In summary, the conversation discusses the creation of a game and the need for a variable to determine how the running animation should be played based on different scenarios. The solution proposed involves using variables for the speed of the ground and character, as well as considering friction and collisions to accurately measure relative velocity.
  • #1
DrSammyD
21
0
So I'm creating a game. I have a physics engine in the game. There's a use case that I've come up with that I don't know how to solve.
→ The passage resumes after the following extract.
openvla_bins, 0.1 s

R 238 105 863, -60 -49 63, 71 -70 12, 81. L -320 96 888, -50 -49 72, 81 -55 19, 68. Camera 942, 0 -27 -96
Imagine a character is running
1.
---------0 ------------------>
-------------------------------------------

then it hit's a wall
2.
---------0>| BLAM!
-------------------------------------------

now it's no longer moving forward.

now Imagine a character running on a treadmill
3.
---------0>
-----<------<-----<------<-----<------<

Then a wall comes down the treadmill
4.
<-------0| BLAM!
-----<------<-----<------<-----<------<

Or the character is running on a treadmill but not fast enough to keep up
5
-----<--0
-----<------<-----<------<-----<------<

I need a variable that will determine that cases 1 and 3 are the same, and 2 and 4 are the same, when the only information I have are the forces acting on the character (the ground, the box, friction etc.), the force that the character is providing itself (e.g. the running force), and the character's velocity.

I'm trying to determine the speed at which the running animation should be played. clearly in cases 2 and 4, it should not be playing, in 1 and 3, it should be, and in 5, it should be playing, but more slowly than in case 1 and 3. I was multiplying the animation speed by the velocity, but then I realized it wouldn't work in the case of the treadmill

Is this possible with the information I have? If not what other possible information combinations do I need?

The short question is, how do you measure if a single force is changing the velocity of an object given all other forces acting on it and it's current (and perhaps past if I need to record it) velocity, and if so, how much.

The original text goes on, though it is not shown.